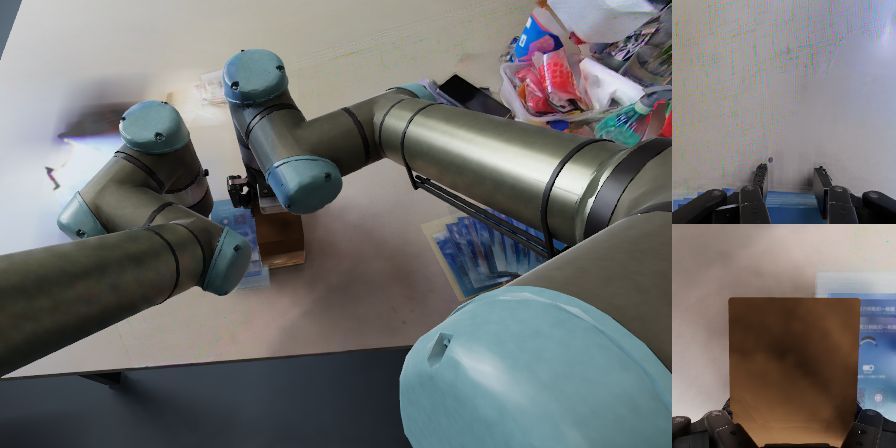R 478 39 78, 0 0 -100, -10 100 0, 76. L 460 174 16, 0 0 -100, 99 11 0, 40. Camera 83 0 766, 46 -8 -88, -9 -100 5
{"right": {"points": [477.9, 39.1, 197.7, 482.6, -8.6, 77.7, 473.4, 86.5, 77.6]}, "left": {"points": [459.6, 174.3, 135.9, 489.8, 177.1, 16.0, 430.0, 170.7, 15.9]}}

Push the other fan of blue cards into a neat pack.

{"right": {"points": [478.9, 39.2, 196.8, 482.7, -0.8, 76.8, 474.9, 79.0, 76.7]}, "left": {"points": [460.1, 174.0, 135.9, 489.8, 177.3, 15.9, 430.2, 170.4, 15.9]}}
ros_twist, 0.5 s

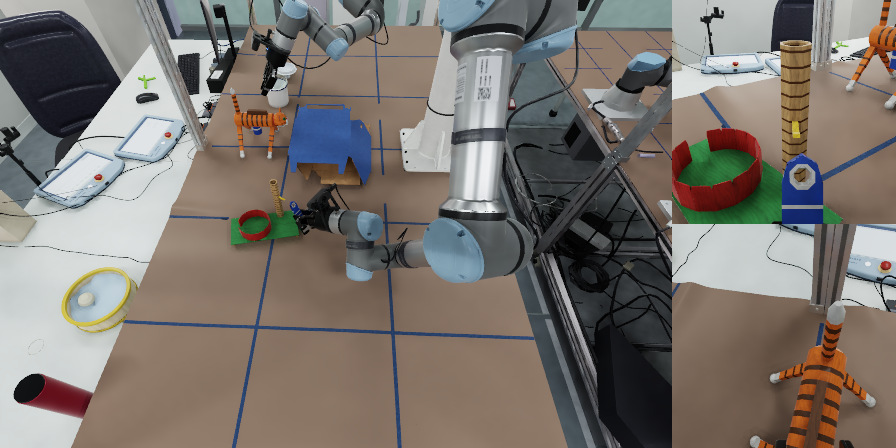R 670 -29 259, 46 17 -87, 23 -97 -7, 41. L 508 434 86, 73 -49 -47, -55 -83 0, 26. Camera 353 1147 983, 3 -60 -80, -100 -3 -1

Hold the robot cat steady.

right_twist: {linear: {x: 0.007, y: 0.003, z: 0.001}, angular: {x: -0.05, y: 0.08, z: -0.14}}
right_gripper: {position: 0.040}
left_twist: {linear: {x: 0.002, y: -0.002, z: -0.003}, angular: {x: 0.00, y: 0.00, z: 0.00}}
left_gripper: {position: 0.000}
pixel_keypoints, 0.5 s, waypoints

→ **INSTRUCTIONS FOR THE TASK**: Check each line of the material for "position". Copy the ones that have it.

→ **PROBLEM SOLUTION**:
right_gripper: {position: 0.040}
left_gripper: {position: 0.000}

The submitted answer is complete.